As part of its ongoing violations of the deal, Iran last month began restricting inspections of its nuclear facilities. Under a last-minute agreement worked out during a trip to Tehran, however, some access was preserved.
Under that temporary agreement, Iran will no longer share surveillance footage of its facilities with the International Atomic Energy Agency but has promised to preserve the tapes for three months. It will then hand them over to the Vienna-based U.N. atomic watchdog if it is granted sanctions relief. Otherwise, Iran has vowed to erase the tapes, narrowing the window for a diplomatic breakthrough.

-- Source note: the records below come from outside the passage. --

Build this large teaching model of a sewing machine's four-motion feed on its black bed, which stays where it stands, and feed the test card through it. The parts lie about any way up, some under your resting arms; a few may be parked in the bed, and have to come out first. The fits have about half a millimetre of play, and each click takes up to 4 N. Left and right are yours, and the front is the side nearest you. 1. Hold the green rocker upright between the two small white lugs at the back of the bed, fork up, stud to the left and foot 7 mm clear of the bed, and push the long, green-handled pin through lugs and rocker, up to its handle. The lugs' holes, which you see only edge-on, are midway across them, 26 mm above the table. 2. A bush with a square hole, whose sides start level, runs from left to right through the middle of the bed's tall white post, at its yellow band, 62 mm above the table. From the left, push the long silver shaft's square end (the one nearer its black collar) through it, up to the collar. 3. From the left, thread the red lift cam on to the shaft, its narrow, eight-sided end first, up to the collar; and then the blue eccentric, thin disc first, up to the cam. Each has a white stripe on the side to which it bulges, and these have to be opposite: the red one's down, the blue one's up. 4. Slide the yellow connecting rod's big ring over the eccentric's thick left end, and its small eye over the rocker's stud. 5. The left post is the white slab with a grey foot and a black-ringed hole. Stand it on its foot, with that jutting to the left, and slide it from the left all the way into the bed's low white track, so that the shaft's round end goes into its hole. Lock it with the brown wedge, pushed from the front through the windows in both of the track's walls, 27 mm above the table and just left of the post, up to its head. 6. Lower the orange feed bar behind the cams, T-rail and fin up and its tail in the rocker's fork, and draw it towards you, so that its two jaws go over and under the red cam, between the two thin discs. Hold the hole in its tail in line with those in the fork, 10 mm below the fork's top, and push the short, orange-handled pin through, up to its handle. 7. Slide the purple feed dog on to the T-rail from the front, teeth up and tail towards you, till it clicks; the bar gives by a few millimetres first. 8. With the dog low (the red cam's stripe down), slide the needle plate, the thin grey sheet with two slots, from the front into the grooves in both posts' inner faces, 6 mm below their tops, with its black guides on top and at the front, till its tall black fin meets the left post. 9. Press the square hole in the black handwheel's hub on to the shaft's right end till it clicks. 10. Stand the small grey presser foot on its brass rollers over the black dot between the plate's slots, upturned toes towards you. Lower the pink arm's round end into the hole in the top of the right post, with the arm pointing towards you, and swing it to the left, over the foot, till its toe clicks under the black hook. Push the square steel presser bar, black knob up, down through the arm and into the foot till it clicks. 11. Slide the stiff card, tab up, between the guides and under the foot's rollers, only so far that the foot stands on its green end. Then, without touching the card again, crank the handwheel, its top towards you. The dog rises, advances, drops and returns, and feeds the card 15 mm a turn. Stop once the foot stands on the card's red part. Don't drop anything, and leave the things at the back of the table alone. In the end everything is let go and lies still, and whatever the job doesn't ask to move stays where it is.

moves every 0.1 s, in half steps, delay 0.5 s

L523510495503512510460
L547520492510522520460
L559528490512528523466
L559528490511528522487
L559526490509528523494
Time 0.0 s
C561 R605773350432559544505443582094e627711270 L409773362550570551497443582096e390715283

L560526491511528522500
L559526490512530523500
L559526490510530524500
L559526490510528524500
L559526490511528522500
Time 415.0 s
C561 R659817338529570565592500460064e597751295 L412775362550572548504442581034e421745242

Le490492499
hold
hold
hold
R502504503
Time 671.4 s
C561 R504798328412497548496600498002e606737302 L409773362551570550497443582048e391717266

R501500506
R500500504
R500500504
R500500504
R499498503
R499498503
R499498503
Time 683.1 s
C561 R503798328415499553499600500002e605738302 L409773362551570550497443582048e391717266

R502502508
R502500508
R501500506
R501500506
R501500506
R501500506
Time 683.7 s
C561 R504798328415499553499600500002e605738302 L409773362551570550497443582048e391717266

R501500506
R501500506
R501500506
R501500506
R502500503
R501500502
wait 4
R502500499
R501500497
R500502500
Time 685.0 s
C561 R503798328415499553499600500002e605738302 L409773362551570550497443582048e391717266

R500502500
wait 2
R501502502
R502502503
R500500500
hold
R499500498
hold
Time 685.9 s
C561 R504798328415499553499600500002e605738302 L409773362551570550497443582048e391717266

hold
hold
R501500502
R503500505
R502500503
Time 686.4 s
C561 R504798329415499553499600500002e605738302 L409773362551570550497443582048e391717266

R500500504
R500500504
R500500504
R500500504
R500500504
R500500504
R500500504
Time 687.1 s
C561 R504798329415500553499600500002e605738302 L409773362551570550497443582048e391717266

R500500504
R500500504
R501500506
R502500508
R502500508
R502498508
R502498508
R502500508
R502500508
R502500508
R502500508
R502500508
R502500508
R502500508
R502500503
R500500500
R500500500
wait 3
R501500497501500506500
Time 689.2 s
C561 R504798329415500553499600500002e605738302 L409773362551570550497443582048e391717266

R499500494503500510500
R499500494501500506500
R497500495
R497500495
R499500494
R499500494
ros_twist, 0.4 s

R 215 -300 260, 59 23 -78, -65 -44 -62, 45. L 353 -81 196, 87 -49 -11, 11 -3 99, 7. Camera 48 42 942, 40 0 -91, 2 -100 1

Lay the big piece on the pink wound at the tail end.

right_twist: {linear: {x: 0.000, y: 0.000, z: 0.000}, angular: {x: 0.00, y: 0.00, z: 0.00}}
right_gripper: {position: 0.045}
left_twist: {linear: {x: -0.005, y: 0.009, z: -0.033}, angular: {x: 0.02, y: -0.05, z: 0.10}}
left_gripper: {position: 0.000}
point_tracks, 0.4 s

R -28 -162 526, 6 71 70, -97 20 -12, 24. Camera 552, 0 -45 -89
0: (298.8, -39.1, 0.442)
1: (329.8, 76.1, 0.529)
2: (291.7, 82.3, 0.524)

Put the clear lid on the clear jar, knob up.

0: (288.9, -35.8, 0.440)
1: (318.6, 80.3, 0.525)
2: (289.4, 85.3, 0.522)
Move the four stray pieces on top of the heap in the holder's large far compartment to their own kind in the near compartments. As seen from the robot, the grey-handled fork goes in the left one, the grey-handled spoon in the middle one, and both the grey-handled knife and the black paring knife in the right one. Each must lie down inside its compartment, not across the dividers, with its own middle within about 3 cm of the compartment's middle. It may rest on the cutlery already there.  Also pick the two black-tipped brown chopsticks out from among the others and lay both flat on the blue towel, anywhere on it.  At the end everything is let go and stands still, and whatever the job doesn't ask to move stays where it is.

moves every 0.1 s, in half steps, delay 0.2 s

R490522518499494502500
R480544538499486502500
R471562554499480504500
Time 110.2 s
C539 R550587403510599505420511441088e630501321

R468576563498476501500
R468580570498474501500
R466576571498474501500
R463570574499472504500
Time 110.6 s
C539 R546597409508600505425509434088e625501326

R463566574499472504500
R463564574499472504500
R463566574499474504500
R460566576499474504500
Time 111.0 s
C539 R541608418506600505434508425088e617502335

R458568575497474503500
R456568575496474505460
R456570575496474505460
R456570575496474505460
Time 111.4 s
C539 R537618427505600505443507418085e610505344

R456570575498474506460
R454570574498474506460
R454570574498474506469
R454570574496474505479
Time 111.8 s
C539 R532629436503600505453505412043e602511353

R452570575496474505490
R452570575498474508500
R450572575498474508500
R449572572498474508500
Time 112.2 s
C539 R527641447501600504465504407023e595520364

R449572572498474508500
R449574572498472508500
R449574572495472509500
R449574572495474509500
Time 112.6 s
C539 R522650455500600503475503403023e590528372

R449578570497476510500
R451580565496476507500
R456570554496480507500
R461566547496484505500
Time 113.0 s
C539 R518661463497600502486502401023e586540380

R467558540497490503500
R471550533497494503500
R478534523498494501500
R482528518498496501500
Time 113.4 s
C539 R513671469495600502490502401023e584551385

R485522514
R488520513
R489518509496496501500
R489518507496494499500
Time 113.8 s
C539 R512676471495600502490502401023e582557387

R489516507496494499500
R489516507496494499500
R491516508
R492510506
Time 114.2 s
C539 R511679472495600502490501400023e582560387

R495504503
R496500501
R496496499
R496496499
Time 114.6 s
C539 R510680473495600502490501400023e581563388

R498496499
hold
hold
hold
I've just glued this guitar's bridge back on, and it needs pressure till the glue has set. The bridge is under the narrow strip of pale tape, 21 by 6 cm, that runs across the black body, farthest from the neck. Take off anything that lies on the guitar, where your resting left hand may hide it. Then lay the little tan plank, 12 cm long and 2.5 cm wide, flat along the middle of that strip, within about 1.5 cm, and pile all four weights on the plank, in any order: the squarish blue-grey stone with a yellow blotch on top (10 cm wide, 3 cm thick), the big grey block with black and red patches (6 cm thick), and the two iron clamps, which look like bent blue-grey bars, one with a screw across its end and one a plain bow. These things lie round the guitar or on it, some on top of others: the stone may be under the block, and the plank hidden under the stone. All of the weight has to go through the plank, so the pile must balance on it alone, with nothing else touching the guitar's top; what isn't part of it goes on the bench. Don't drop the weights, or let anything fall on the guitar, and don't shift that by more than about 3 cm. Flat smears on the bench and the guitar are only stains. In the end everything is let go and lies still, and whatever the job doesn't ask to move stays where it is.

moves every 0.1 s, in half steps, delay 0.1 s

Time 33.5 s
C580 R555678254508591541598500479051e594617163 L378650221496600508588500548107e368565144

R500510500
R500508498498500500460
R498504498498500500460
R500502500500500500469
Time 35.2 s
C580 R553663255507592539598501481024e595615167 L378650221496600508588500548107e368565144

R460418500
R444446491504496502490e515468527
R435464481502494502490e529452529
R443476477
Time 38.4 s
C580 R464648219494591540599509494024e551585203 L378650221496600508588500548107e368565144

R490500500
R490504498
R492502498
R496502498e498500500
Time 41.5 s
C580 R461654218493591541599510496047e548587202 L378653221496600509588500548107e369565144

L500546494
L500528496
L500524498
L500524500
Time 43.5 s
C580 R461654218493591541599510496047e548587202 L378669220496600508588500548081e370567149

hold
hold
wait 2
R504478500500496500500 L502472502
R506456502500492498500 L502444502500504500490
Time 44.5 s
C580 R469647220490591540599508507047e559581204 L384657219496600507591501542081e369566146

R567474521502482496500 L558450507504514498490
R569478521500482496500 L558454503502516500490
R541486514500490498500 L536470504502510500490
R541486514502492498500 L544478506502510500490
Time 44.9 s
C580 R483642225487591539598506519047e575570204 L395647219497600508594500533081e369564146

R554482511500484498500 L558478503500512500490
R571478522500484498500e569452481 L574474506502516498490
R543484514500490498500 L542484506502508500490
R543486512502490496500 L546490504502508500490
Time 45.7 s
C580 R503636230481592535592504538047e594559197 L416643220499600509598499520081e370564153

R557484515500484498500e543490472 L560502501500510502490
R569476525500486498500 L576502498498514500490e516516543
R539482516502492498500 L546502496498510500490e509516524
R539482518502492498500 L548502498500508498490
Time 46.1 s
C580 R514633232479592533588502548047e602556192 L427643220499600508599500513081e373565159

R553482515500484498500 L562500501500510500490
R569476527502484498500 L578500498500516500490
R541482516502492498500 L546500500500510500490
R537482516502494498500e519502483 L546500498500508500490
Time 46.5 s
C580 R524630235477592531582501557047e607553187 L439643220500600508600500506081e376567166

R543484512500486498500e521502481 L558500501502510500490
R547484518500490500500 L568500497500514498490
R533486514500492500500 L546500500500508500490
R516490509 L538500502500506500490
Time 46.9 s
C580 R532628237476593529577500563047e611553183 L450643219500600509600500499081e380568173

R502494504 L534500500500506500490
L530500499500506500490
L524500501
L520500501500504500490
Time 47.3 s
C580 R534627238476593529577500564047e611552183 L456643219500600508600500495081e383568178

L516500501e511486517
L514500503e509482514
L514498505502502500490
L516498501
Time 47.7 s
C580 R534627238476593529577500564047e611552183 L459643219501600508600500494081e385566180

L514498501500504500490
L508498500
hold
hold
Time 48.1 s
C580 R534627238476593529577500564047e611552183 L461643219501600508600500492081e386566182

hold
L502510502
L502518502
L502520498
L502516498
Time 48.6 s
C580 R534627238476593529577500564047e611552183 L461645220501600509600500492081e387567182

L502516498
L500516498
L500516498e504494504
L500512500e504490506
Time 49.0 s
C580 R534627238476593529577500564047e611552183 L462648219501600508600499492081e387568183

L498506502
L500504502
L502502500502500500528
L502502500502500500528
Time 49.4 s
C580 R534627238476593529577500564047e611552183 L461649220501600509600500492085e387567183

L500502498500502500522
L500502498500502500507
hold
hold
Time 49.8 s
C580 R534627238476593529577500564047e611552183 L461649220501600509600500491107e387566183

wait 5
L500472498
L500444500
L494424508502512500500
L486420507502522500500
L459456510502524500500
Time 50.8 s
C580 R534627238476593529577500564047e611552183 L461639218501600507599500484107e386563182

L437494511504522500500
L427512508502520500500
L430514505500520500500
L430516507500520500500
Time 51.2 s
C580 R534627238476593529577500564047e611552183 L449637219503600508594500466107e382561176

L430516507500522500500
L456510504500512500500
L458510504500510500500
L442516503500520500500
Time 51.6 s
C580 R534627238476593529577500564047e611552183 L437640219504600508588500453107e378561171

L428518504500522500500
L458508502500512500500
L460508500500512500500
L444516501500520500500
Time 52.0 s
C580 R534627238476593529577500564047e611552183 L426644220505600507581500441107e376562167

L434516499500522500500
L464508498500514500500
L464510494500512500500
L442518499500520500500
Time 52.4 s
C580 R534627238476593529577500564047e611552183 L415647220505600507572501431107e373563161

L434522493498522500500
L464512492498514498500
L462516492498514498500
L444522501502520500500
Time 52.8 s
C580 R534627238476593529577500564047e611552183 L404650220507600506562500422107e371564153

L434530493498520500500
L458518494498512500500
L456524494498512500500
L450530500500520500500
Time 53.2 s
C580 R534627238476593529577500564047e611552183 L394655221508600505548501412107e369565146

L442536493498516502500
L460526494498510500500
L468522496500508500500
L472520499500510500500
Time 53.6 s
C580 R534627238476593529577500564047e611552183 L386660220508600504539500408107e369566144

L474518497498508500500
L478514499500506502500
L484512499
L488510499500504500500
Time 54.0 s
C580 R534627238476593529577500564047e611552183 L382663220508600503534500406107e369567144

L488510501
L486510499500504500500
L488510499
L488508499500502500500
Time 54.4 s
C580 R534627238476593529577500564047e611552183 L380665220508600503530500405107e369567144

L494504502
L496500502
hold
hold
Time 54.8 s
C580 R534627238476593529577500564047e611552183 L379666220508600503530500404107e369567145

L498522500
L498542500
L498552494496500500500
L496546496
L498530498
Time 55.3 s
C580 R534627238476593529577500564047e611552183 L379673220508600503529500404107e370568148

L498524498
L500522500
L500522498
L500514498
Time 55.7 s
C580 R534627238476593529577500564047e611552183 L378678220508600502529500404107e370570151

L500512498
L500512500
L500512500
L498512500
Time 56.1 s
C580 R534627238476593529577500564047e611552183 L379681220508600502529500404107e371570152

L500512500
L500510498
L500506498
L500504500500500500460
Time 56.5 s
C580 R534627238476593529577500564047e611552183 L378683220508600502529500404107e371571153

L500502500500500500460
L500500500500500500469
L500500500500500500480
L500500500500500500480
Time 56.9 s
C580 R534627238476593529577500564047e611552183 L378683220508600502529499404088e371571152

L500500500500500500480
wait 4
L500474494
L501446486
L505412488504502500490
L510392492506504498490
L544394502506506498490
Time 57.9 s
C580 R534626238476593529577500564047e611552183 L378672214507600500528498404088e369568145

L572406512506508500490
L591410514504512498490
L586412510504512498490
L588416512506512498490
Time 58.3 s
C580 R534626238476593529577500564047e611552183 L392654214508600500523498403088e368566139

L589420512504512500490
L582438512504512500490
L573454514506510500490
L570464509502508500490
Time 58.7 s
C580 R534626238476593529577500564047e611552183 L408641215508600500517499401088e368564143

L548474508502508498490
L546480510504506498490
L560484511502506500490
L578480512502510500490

In the U.S., conservatives have pushed the Biden administration to broaden talks to address other complaints against Iran, including its crucial support to armed groups in Lebanon, Iraq, Yemen and Syria and its detention of American citizens, as a condition for lifting sanctions. The administration has pledged in principle to push Iran on those matters, but State Department spokespeople on Friday declined to say if or when those additional points of friction might be raised in resumed talks.
Correction: A previous version of this story incorrectly stated the year that the U.S. pulled out of the accord. This post has been updated.